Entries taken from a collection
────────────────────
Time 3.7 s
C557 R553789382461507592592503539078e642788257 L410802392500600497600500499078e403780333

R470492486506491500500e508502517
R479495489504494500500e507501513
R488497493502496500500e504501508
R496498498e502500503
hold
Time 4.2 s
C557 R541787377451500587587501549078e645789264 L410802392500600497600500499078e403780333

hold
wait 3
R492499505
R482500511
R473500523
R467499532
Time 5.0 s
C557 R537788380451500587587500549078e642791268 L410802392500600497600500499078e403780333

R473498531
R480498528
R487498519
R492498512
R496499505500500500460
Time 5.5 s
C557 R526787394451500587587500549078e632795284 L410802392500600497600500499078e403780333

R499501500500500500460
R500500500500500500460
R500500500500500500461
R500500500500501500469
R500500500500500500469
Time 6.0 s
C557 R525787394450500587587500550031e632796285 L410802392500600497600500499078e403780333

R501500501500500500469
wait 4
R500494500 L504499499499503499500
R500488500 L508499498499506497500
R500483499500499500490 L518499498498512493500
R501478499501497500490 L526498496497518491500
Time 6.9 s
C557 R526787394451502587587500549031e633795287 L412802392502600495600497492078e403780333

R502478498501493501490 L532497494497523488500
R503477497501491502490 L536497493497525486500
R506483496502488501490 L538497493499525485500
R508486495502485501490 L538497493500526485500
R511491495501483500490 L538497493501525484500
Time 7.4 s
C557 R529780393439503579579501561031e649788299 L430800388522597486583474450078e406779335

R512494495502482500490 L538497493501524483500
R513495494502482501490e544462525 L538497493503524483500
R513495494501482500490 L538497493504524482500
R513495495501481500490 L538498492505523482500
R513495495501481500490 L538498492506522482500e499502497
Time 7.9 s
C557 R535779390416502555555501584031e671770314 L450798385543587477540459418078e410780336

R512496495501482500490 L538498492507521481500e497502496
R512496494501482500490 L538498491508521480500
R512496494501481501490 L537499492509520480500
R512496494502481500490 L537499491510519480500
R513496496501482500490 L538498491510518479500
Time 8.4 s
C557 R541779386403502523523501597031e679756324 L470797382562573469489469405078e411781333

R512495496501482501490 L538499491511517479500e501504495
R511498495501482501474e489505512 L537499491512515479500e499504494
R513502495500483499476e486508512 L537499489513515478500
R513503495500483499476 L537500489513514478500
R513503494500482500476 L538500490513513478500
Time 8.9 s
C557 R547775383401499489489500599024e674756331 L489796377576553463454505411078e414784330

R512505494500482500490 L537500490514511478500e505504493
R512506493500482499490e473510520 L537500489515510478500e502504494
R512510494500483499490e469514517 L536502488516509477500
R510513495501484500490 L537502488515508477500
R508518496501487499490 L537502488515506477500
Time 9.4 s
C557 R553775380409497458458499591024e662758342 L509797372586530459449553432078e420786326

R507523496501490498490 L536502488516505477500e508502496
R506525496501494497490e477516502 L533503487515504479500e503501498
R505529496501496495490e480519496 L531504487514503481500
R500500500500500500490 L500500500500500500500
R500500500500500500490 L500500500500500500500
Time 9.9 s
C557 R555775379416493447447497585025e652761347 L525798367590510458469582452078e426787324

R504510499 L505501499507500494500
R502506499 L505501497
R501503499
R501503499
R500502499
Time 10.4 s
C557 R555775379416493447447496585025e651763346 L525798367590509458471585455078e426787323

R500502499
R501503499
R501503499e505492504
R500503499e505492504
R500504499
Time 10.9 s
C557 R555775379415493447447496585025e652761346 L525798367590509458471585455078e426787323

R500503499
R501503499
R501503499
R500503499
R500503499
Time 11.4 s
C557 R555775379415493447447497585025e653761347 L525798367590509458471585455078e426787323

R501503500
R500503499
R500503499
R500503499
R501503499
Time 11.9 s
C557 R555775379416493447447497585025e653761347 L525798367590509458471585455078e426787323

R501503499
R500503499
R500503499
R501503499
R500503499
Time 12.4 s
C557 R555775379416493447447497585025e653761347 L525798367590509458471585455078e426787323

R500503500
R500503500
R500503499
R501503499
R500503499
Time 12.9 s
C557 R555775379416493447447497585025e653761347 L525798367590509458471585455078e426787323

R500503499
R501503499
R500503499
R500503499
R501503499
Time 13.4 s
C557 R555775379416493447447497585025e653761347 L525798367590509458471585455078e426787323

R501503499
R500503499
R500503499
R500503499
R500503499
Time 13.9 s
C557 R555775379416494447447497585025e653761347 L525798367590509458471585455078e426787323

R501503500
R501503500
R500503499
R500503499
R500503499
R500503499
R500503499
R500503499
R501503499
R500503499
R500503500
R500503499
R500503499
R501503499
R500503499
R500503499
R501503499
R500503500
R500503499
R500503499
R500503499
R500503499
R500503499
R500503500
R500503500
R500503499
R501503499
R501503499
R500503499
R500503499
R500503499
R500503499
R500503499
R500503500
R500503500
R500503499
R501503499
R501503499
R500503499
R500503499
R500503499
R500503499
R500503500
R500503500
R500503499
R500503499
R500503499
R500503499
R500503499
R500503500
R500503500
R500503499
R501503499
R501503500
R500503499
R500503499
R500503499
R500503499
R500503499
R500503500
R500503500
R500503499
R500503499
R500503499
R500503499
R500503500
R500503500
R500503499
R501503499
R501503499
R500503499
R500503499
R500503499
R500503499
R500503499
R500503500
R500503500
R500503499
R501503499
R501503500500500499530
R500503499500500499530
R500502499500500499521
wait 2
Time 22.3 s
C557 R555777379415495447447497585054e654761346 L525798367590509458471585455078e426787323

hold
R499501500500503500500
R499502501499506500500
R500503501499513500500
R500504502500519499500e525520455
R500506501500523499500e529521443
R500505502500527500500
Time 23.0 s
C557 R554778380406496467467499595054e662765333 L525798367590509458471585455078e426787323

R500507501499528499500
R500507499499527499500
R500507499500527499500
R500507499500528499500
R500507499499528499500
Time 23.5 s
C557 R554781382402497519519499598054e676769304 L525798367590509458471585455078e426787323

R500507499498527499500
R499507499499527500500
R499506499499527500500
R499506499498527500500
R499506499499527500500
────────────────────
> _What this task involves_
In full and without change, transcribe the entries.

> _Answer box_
Time 3.7 s
C557 R553789382461507592592503539078e642788257 L410802392500600497600500499078e403780333

R470492486506491500500e508502517
R479495489504494500500e507501513
R488497493502496500500e504501508
R496498498e502500503
hold
Time 4.2 s
C557 R541787377451500587587501549078e645789264 L410802392500600497600500499078e403780333

hold
wait 3
R492499505
R482500511
R473500523
R467499532
Time 5.0 s
C557 R537788380451500587587500549078e642791268 L410802392500600497600500499078e403780333

R473498531
R480498528
R487498519
R492498512
R496499505500500500460
Time 5.5 s
C557 R526787394451500587587500549078e632795284 L410802392500600497600500499078e403780333

R499501500500500500460
R500500500500500500460
R500500500500500500461
R500500500500501500469
R500500500500500500469
Time 6.0 s
C557 R525787394450500587587500550031e632796285 L410802392500600497600500499078e403780333

R501500501500500500469
wait 4
R500494500 L504499499499503499500
R500488500 L508499498499506497500
R500483499500499500490 L518499498498512493500
R501478499501497500490 L526498496497518491500
Time 6.9 s
C557 R526787394451502587587500549031e633795287 L412802392502600495600497492078e403780333

R502478498501493501490 L532497494497523488500
R503477497501491502490 L536497493497525486500
R506483496502488501490 L538497493499525485500
R508486495502485501490 L538497493500526485500
R511491495501483500490 L538497493501525484500
Time 7.4 s
C557 R529780393439503579579501561031e649788299 L430800388522597486583474450078e406779335

R512494495502482500490 L538497493501524483500
R513495494502482501490e544462525 L538497493503524483500
R513495494501482500490 L538497493504524482500
R513495495501481500490 L538498492505523482500
R513495495501481500490 L538498492506522482500e499502497
Time 7.9 s
C557 R535779390416502555555501584031e671770314 L450798385543587477540459418078e410780336

R512496495501482500490 L538498492507521481500e497502496
R512496494501482500490 L538498491508521480500
R512496494501481501490 L537499492509520480500
R512496494502481500490 L537499491510519480500
R513496496501482500490 L538498491510518479500
Time 8.4 s
C557 R541779386403502523523501597031e679756324 L470797382562573469489469405078e411781333

R512495496501482501490 L538499491511517479500e501504495
R511498495501482501474e489505512 L537499491512515479500e499504494
R513502495500483499476e486508512 L537499489513515478500
R513503495500483499476 L537500489513514478500
R513503494500482500476 L538500490513513478500
Time 8.9 s
C557 R547775383401499489489500599024e674756331 L489796377576553463454505411078e414784330

R512505494500482500490 L537500490514511478500e505504493
R512506493500482499490e473510520 L537500489515510478500e502504494
R512510494500483499490e469514517 L536502488516509477500
R510513495501484500490 L537502488515508477500
R508518496501487499490 L537502488515506477500
Time 9.4 s
C557 R553775380409497458458499591024e662758342 L509797372586530459449553432078e420786326

R507523496501490498490 L536502488516505477500e508502496
R506525496501494497490e477516502 L533503487515504479500e503501498
R505529496501496495490e480519496 L531504487514503481500
R500500500500500500490 L500500500500500500500
R500500500500500500490 L500500500500500500500
Time 9.9 s
C557 R555775379416493447447497585025e652761347 L525798367590510458469582452078e426787324

R504510499 L505501499507500494500
R502506499 L505501497
R501503499
R501503499
R500502499
Time 10.4 s
C557 R555775379416493447447496585025e651763346 L525798367590509458471585455078e426787323

R500502499
R501503499
R501503499e505492504
R500503499e505492504
R500504499
Time 10.9 s
C557 R555775379415493447447496585025e652761346 L525798367590509458471585455078e426787323

R500503499
R501503499
R501503499
R500503499
R500503499
Time 11.4 s
C557 R555775379415493447447497585025e653761347 L525798367590509458471585455078e426787323

R501503500
R500503499
R500503499
R500503499
R501503499
Time 11.9 s
C557 R555775379416493447447497585025e653761347 L525798367590509458471585455078e426787323

R501503499
R500503499
R500503499
R501503499
R500503499
Time 12.4 s
C557 R555775379416493447447497585025e653761347 L525798367590509458471585455078e426787323

R500503500
R500503500
R500503499
R501503499
R500503499
Time 12.9 s
C557 R555775379416493447447497585025e653761347 L525798367590509458471585455078e426787323

R500503499
R501503499
R500503499
R500503499
R501503499
Time 13.4 s
C557 R555775379416493447447497585025e653761347 L525798367590509458471585455078e426787323

R501503499
R500503499
R500503499
R500503499
R500503499
Time 13.9 s
C557 R555775379416494447447497585025e653761347 L525798367590509458471585455078e426787323

R501503500
R501503500
R500503499
R500503499
R500503499
R500503499
R500503499
R500503499
R501503499
R500503499
R500503500
R500503499
R500503499
R501503499
R500503499
R500503499
R501503499
R500503500
R500503499
R500503499
R500503499
R500503499
R500503499
R500503500
R500503500
R500503499
R501503499
R501503499
R500503499
R500503499
R500503499
R500503499
R500503499
R500503500
R500503500
R500503499
R501503499
R501503499
R500503499
R500503499
R500503499
R500503499
R500503500
R500503500
R500503499
R500503499
R500503499
R500503499
R500503499
R500503500
R500503500
R500503499
R501503499
R501503500
R500503499
R500503499
R500503499
R500503499
R500503499
R500503500
R500503500
R500503499
R500503499
R500503499
R500503499
R500503500
R500503500
R500503499
R501503499
R501503499
R500503499
R500503499
R500503499
R500503499
R500503499
R500503500
R500503500
R500503499
R501503499
R501503500500500499530
R500503499500500499530
R500502499500500499521
wait 2
Time 22.3 s
C557 R555777379415495447447497585054e654761346 L525798367590509458471585455078e426787323

hold
R499501500500503500500
R499502501499506500500
R500503501499513500500
R500504502500519499500e525520455
R500506501500523499500e529521443
R500505502500527500500
Time 23.0 s
C557 R554778380406496467467499595054e662765333 L525798367590509458471585455078e426787323

R500507501499528499500
R500507499499527499500
R500507499500527499500
R500507499500528499500
R500507499499528499500
Time 23.5 s
C557 R554781382402497519519499598054e676769304 L525798367590509458471585455078e426787323

R500507499498527499500
R499507499499527500500
R499506499499527500500
R499506499498527500500
R499506499499527500500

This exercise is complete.